Los cambios que se han emprendido cuentan, definitivamente con el consenso social y la demanda actual es por la profundización y no el retorno a esquemas del pasado.

[…] Sobre estas expectativas de progreso y bienestar se funda, de hecho, un nuevo pacto social; el comportamiento económico ha permitido en nuestro país, durante estos años, combatir eficientemente inflación, fenómeno – como lo describía el Presidente Salinas de Gortari en su mensaje a ustedes- que se había convertido ya en parte de nuestra cultura económica.

[…] Por eso, ante los desequilibrios actuales de la economía mundial, estamos en condiciones radicalmente diferentes a las de hace apenas cuatro años.

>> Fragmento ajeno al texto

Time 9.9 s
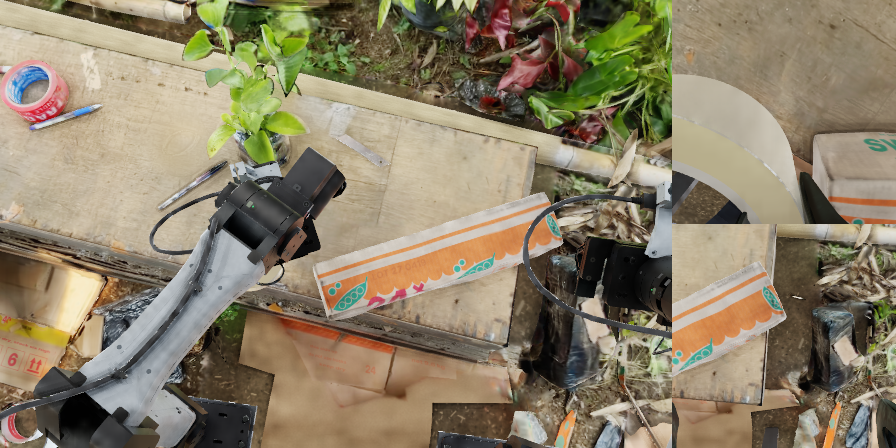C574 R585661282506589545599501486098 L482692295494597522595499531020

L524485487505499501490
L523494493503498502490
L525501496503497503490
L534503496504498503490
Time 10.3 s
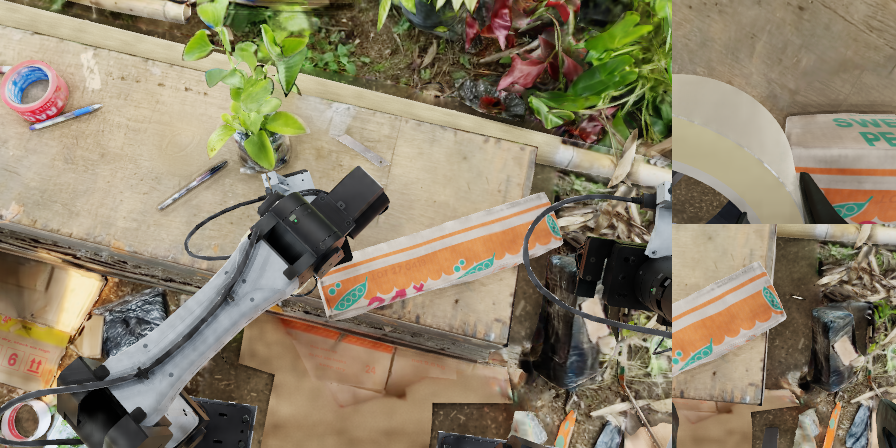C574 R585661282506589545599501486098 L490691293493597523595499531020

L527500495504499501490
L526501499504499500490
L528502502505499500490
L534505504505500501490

Ante economías debilitadas en el ámbito internacional, nuestra posición es continuar en el ánimo de la reforma económica que hemos escogido los mexicanos: competitividad, baja inflación, salud fiscal, solvencia financiera y una amplia política social para construir un nuevo piso de bienestar que sustente el crecimiento económico.

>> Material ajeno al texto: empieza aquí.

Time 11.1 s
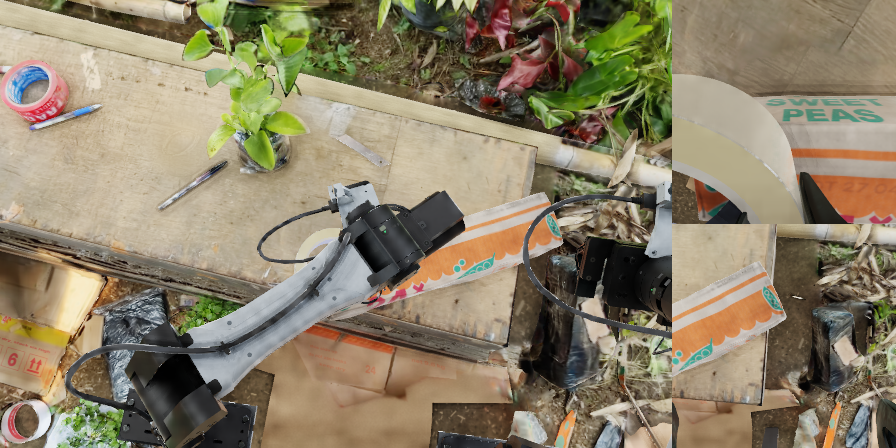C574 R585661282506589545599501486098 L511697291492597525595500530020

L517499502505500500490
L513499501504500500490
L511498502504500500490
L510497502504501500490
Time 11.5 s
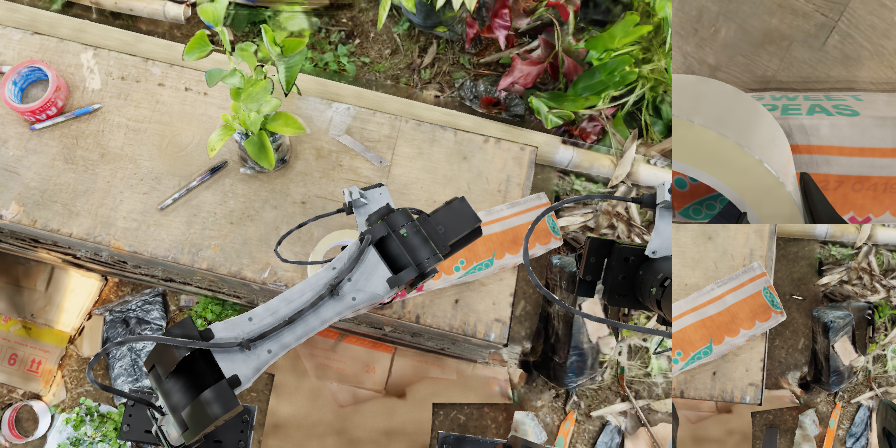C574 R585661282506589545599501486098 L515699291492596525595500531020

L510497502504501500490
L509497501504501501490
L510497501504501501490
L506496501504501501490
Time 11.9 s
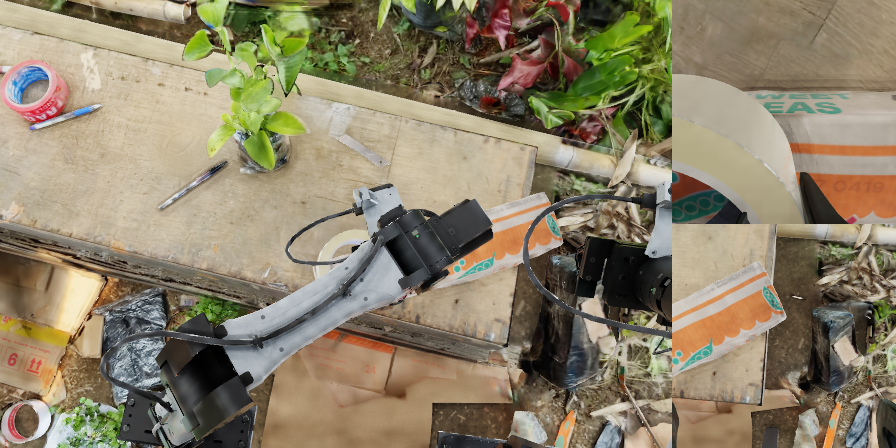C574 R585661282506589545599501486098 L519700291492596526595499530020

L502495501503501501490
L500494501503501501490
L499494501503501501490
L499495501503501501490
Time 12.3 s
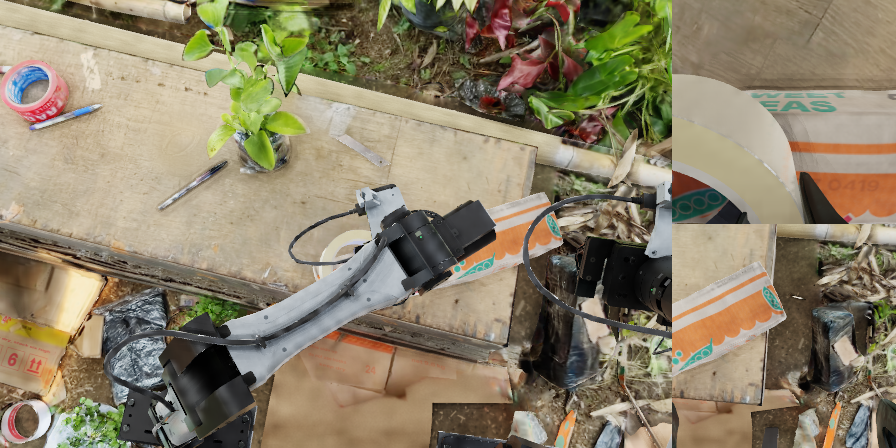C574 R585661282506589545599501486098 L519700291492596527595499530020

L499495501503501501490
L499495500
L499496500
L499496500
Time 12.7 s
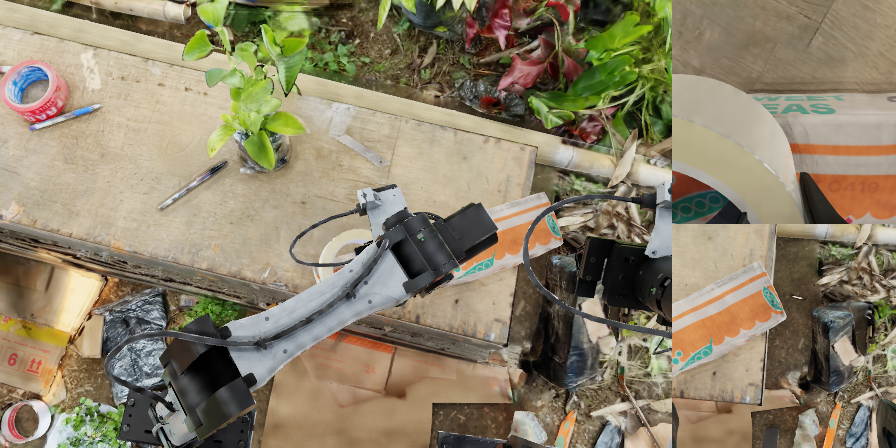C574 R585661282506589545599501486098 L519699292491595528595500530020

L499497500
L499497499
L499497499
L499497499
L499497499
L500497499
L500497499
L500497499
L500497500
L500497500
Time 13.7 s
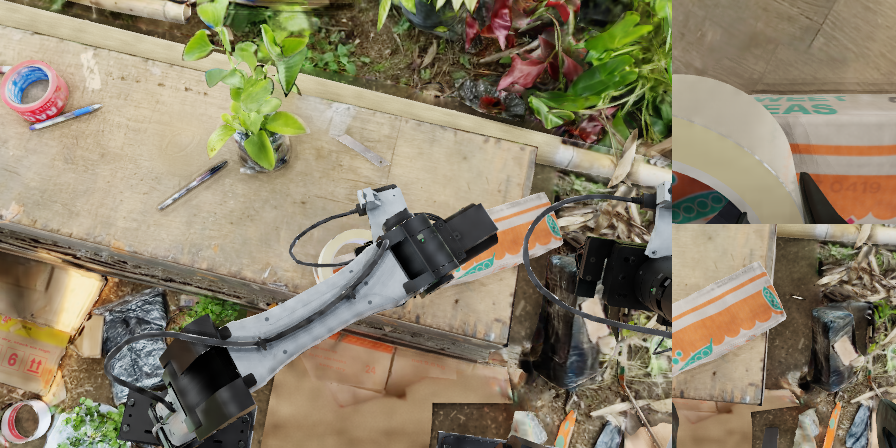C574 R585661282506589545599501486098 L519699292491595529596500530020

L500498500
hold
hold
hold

[…] En estos últimos tres años se ha incrementado el gasto social en términos reales, en aproximadamente un 60 por ciento. Esta es la expresión de una economía que se ha reformado no para encerrarse en sí misma, sino para ser la base de un nuevo desarrollo con bienestar social. Esta es la economía del liberalismo social; es la economía para la sociedad; es la economía para el servicio del hombre, del mexicano, de su familia y de su entorno en el que cotidianamente vive.

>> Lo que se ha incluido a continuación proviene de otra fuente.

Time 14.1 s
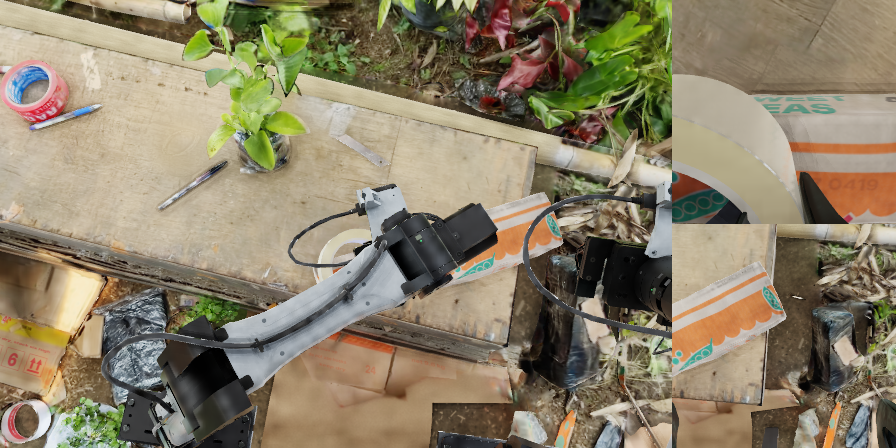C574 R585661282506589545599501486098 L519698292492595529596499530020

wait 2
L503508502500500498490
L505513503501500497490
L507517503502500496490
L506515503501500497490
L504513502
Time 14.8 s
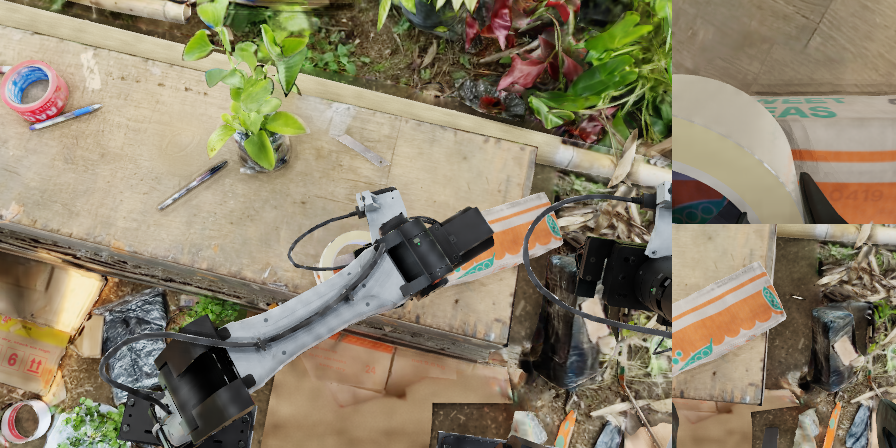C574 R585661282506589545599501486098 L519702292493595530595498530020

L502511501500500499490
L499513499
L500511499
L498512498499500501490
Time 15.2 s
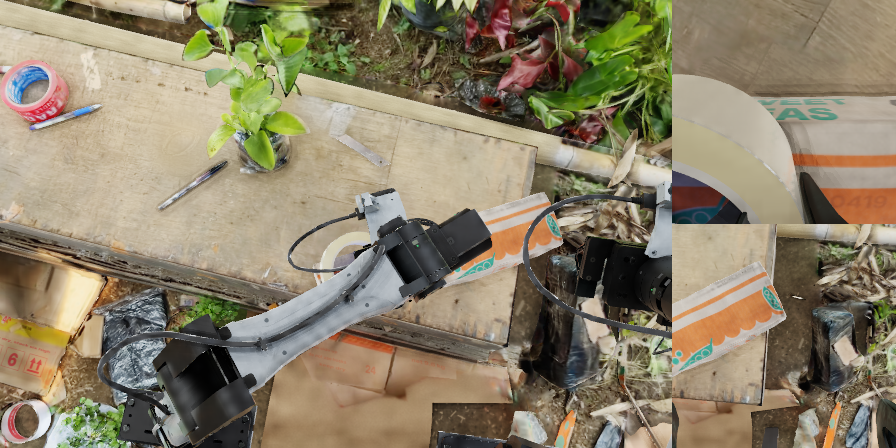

Como apreciamos, en este discurso defiende el neoliberalismo recién implementado, y defiende las políticas económicas de Salinas. Continuemos.

Discurso en el seminario “Un Gobierno para el Desarrollo Humano” como Secretario de Desarrollo Social (Valparaíso, Chile, diciembre 3 de 1992)

Con la crisis de los ochenta terminó la viabilidad de un tipo de Estado. Los mexicanos nos enfrentamos a varios dilemas: ¿Cómo tener finanzas sanas, cumplir con los compromisos de un alto endeudamiento, crecer y liberar recursos para satisfacer las urgencias sociales? ¿Cómo combatir rezagos acumulados sobre todo en la última década y, a la vez, ofrecer nuevas posibilidades a las generaciones venideras?, y ¿Cómo hacer todo esto a tiempo?

Por eso la reforma en México no podía ser superficial, parcial ni lenta; tenía que ser contundente, integral, con resultados en el corto plazo y generadora de nuevas posibilidades para el futuro. Con la reforma, la energía y los recursos del Estado tuvieron un cambio de destinatario; ya no se trataría de una economía subsidiada, protegida e ineficiente; ahora el Estado promovería la competitividad y una nueva política social.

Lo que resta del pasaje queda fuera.